There are already lots of appraisals pouring in about the brilliant jurist Robert Bork. John Podhoretz has an encomium in Commentary echoing Bork's own explanation of his central belief that politics is best left to politicians and judges should be restrained and merely interpret the law--a line that Republican candidates repeat as if by rote.
Whether or not you accept this sense of self at face value or not, there is an irony to Bork's career. He wanted politics left to politicians and yet it was politics in all its messiness and ugliness that undid his Supreme Court nomination. Liberal interest groups targeted him and even some GOP Senators like Arlen Specter abandonned him when his nomination came before the Senate. Not surprisingly Bork was angered by this but he shouldn't have been surprised that politics made a difference in a political chamber. You want politics? This is it.

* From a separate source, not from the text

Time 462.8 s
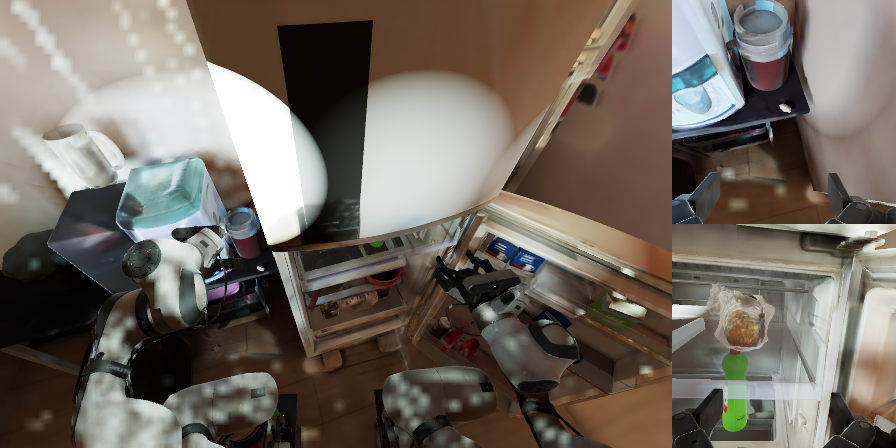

It's interesting to speculate about Bork had he made it to the court. Since the seat for which he was nominated went to Anthony Kennedy, the answer is probably a very big deal. The court probably wouldn't have affirmed abortion rights or struck down sodomy laws. Would Bork have shown more restraint in Citizens United where the conservatives seemed to all to eager to overturn laws and precedent on campaign finance. Would he have overturned the Affordable Care Act? I suspect there are many Americans who feel Bork was mistreated but are also glad that Anthony Kennedy is on the Court nonetheless.

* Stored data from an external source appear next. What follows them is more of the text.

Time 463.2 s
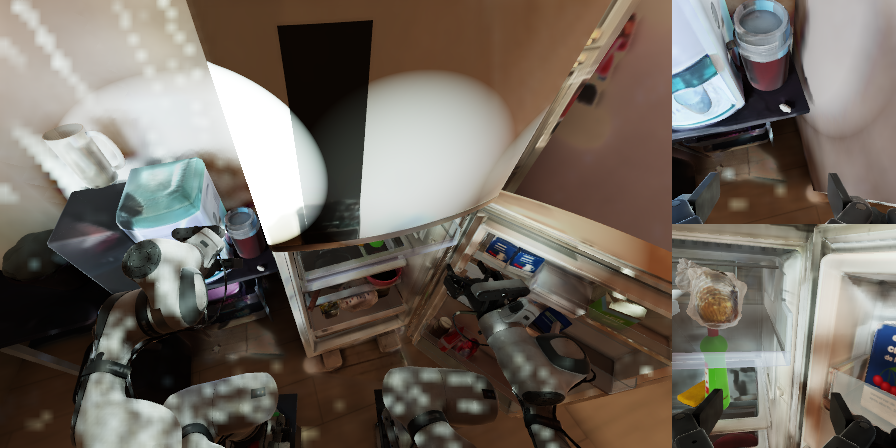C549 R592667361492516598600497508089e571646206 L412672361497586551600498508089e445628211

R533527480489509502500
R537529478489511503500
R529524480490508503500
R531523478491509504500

By all accounts, Bork was fun and interesting and one of the really grand figures of Washington even if his book title, Slouching Towards Gomorrah, suggested a scold. He converted to Catholicism with the help of Fr. C. John McCloskey and opus dei priest who assisted the late journalist Robert Novak and Kansas Gov. Sam Brownback to Catholicism. (Bork's widow is a former nun.) I know his daughter Ellen a bit and wish her and her family the best. A giant's fallen.